= Sokkie =

Sokkie is a style of dance that is unique to Southern Africa and popular mostly with Afrikaners. It is also a type of ballroom dance.

==Sokkie dance==
Sokkie dance is a style of social ballroom dance with a partner. It is also referred to in Afrikaans as "langarm", "sakkie-sakkie", "kotteljons" and "Water-pomp". Similarly to the U.S. 'Sock Hop', sokkie, meaning 'sock' in Afrikaans, refers to the way young people dance sokkie in their socks and often barefoot. Sokkie dancers in nightclubs mostly wear shoes and dress smart casual.

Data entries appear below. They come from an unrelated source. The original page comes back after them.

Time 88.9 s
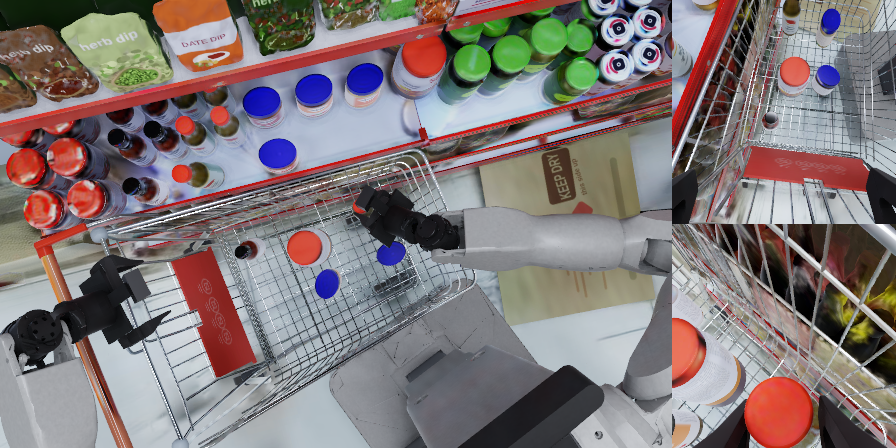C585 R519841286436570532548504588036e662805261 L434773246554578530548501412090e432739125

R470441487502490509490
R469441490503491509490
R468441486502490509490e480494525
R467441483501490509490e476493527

Loopdans, two-step, swing, boogie, social foxtrot or quickstep steps, are often danced together in sokkie. A boerewals, which is a viennese waltz is also danced as sokkie. Sokkie is not only danced to sokkie music, but can be danced to many music genres, for example hip-hop, trance, country and pop. The dance "Sokkie Sokkie" originated in Southern Africa from the Afrikaner trekkers.

==Sokkie music==
The emergence of a particular style of commercialised sokkie-music in recent years is of particular note. Examples of artists are Kurt Darren, Nicholis Louw, and Juanita du Plessis, among many others.

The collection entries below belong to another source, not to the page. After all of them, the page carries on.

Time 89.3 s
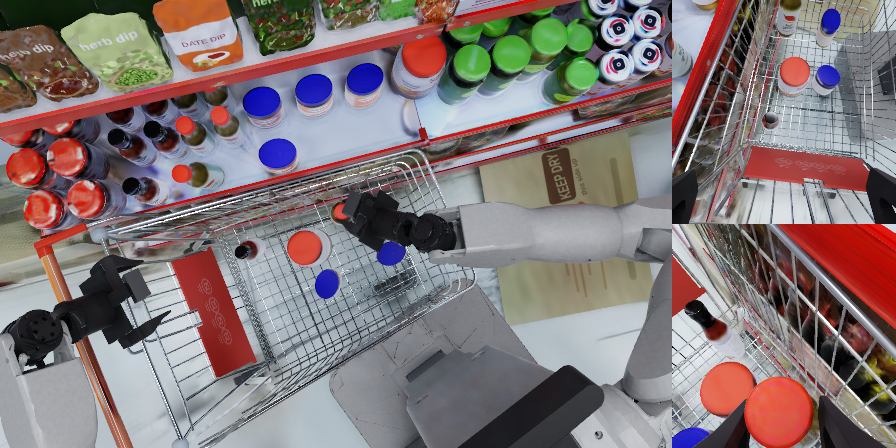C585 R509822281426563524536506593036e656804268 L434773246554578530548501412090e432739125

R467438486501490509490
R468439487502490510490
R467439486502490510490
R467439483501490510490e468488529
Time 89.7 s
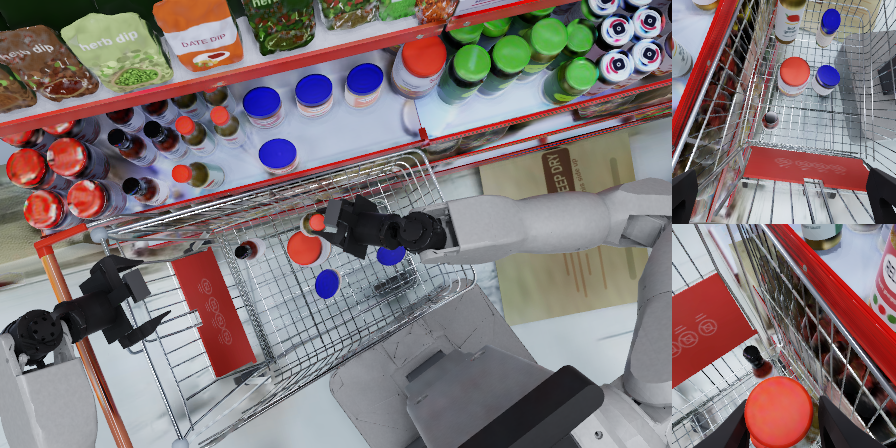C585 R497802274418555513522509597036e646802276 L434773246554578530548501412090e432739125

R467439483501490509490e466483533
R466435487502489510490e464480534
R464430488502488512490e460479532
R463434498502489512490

A favourite method of sokkie creating music or songs is to take successful English songs and translate them into Afrikaans. Or use the tune of another successful song.

Nicholis Louw even used the ringtone Blue Horizon from a Sony Ericsson cellphone for the tune of his hit song - Rock Daai Lyfie.
Other English songs could also be included so that people could dance solo as well.